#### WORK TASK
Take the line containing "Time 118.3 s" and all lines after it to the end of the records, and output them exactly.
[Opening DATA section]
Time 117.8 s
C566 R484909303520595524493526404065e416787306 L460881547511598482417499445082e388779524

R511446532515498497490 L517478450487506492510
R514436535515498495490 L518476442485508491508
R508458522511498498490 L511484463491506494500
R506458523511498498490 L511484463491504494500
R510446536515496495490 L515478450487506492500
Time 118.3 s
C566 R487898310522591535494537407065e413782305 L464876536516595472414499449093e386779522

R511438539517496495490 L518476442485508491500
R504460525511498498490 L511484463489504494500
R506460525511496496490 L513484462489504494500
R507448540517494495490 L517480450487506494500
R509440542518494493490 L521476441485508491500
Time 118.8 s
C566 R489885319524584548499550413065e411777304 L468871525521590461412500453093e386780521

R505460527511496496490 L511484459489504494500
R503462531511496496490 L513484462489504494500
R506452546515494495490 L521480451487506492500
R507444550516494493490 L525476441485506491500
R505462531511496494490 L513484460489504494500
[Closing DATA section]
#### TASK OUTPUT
Time 118.3 s
C566 R487898310522591535494537407065e413782305 L464876536516595472414499449093e386779522

R511438539517496495490 L518476442485508491500
R504460525511498498490 L511484463489504494500
R506460525511496496490 L513484462489504494500
R507448540517494495490 L517480450487506494500
R509440542518494493490 L521476441485508491500
Time 118.8 s
C566 R489885319524584548499550413065e411777304 L468871525521590461412500453093e386780521

R505460527511496496490 L511484459489504494500
R503462531511496496490 L513484462489504494500
R506452546515494495490 L521480451487506492500
R507444550516494493490 L525476441485506491500
R505462531511496494490 L513484460489504494500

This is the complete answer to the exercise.